I always find it interesting to listen to the discussion around public policy issues. How the discussion is argued in terms of values — the good and the bad and how people are characterized as worthy and unworthy — all to prove a point. My husband’s family, an eccentric group of science types — imagine a British version of the TV show The Big Bang Theory — labels these discussions “arguments sans facts.”
Policy arguments are often flanked with name-calling like “left-wing pinkos” and “money-grubbing capitalists.” But aside from this colourful sideshow, there is another kind of more insidious, less-obvious diversion that continues to maintain the social, political, and economic power of the elites, whether they live in Toronto or Calgary or elsewhere in the country. This diversion is the discussion of delivery models of services to the poor, including the delivery of legal services.
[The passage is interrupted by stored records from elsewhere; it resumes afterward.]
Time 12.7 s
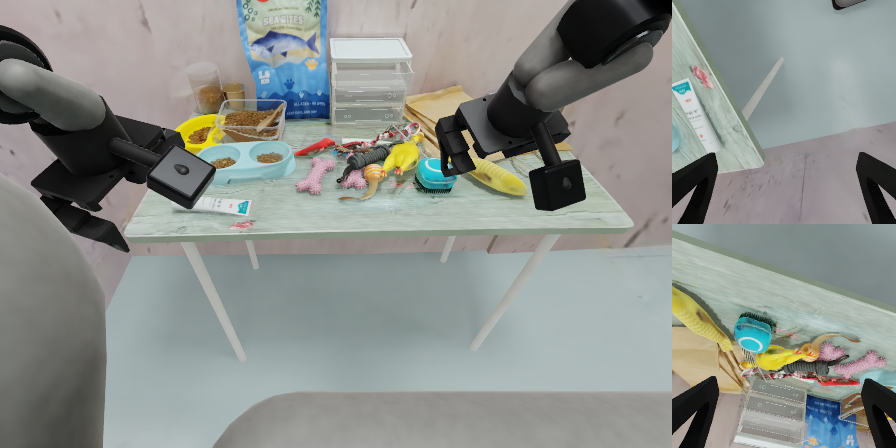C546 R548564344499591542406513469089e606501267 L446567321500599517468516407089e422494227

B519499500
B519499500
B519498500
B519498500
The discussion about pro bono legal services in relation to access to justice for low-income constituencies, in particular, has developed a life, energy, and momentum of its own. It has been hived off from the discussion about legal aid and has entered the boardroom discussions of attraction and retention of top legal talent, protection of the profession, and professional ethics.
While it is important to discuss all of these things, I am not sure this development is one that can deliver on the promise of pro bono publico — in the public good — as the term promises, especially in light of the current access-to-justice crisis. I wonder if all of the energy, or at least some of it, could be put to better use in advocating for more and better legal aid.
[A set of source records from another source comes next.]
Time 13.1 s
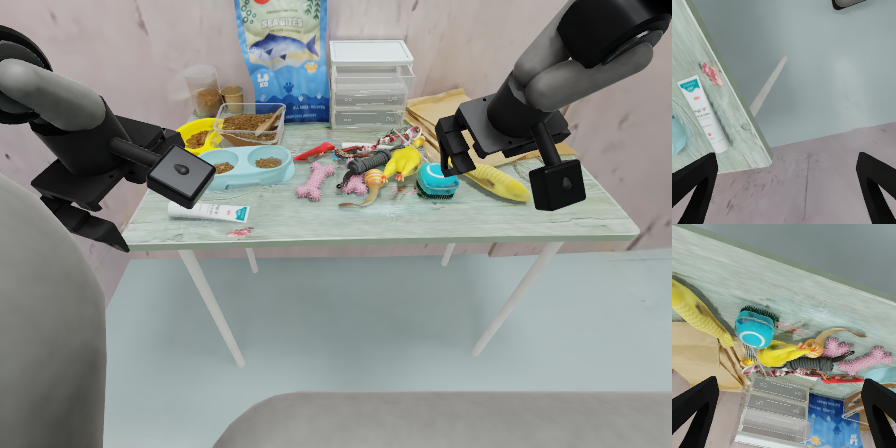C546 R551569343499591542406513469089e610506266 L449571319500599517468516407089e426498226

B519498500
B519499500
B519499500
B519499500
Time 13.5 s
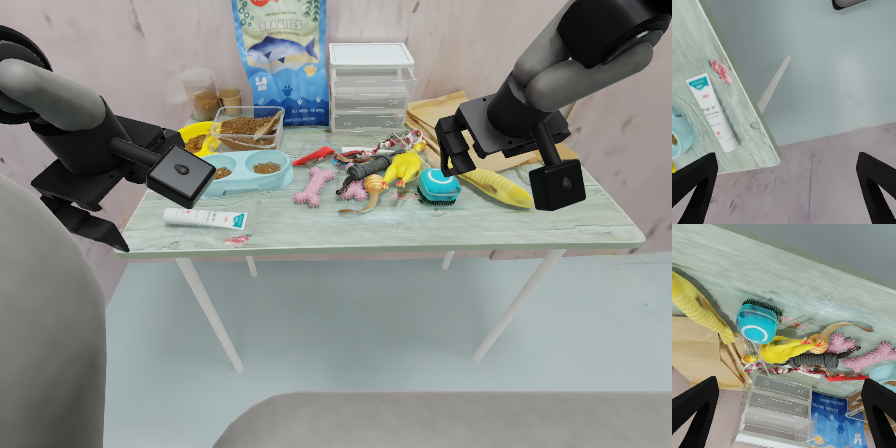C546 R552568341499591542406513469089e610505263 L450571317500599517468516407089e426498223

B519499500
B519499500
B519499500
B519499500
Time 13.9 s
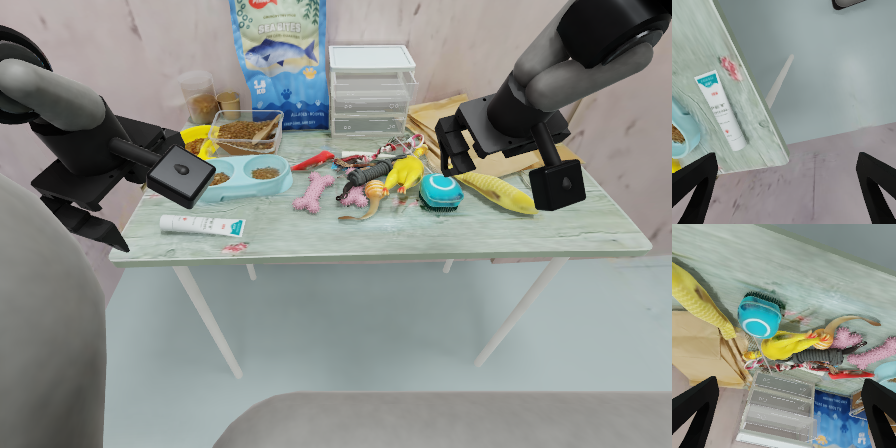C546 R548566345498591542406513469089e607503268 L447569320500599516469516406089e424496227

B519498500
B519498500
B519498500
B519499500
In Robert Granfield and Lynn Mather’s Private Lawyers and the Public Interest, the former president of the American Law and Society Association, Richard L. Abel, talks about the different forms of delivery mechanisms of services, including legal services, to the poor. He describes four delivery mechanisms: the state (legal aid), the market (private lawyers), philanthropy (pro bono legal services), and self-help (self-representation, educational materials, and web sites).
In societies where people mostly consume what they produce, such as subsistence farming economies, goods and services not produced at home are acquired through bartering.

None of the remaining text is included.